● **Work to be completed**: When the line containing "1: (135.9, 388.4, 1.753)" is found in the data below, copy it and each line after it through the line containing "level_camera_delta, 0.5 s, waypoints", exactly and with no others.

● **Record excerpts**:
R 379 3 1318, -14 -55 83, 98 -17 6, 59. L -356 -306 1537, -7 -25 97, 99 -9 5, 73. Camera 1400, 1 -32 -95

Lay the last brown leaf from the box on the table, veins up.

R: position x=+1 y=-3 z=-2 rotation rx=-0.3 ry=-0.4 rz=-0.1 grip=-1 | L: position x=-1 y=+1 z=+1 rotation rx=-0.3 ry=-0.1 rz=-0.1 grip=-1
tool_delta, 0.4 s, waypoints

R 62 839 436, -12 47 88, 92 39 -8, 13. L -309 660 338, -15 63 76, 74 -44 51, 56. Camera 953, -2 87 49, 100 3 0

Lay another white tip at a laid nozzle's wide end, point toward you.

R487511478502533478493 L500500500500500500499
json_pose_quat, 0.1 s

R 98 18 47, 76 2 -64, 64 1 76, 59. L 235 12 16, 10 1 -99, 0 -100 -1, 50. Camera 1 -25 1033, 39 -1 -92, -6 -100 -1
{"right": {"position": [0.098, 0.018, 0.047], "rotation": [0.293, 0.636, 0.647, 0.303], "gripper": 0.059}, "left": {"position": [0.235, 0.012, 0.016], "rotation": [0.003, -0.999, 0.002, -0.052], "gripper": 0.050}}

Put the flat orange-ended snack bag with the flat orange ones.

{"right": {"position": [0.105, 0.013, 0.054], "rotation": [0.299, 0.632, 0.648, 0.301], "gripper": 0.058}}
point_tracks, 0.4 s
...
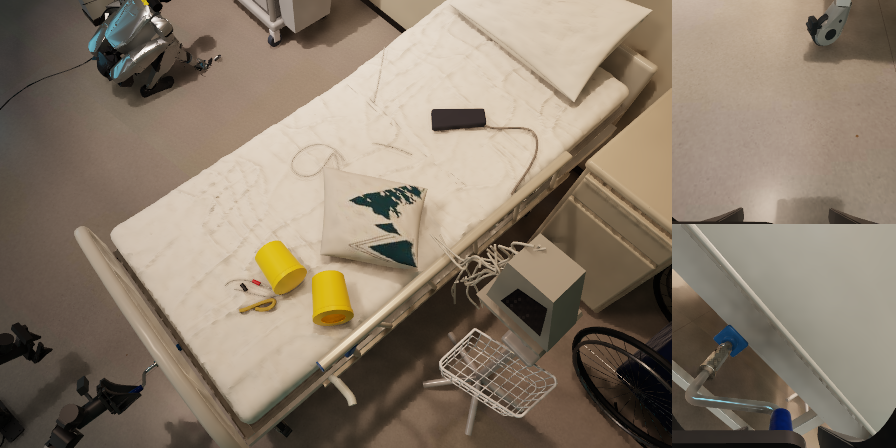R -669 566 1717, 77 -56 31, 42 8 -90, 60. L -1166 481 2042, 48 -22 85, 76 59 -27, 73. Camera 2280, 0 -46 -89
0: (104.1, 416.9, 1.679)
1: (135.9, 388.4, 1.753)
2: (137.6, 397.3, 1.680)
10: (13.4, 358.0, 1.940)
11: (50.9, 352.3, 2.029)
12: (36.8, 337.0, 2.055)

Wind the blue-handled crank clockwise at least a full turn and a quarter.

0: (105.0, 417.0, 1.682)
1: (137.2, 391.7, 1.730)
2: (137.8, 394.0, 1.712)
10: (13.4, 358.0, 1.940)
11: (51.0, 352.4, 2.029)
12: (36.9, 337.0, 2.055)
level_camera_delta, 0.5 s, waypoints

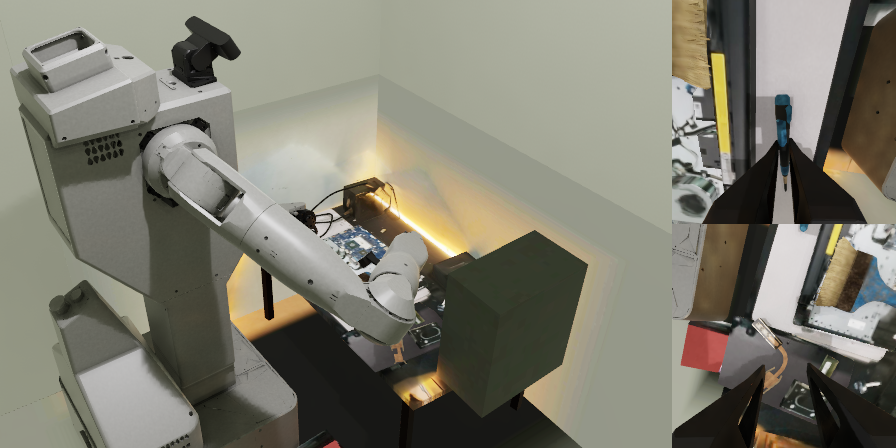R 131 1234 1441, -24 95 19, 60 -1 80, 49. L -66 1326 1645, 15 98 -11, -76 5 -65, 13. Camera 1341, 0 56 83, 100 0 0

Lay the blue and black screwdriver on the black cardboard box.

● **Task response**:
1: (135.9, 388.4, 1.753)
2: (137.6, 397.3, 1.680)
10: (13.4, 358.0, 1.940)
11: (50.9, 352.3, 2.029)
12: (36.8, 337.0, 2.055)

Wind the blue-handled crank clockwise at least a full turn and a quarter.

0: (105.0, 417.0, 1.682)
1: (137.2, 391.7, 1.730)
2: (137.8, 394.0, 1.712)
10: (13.4, 358.0, 1.940)
11: (51.0, 352.4, 2.029)
12: (36.9, 337.0, 2.055)
level_camera_delta, 0.5 s, waypoints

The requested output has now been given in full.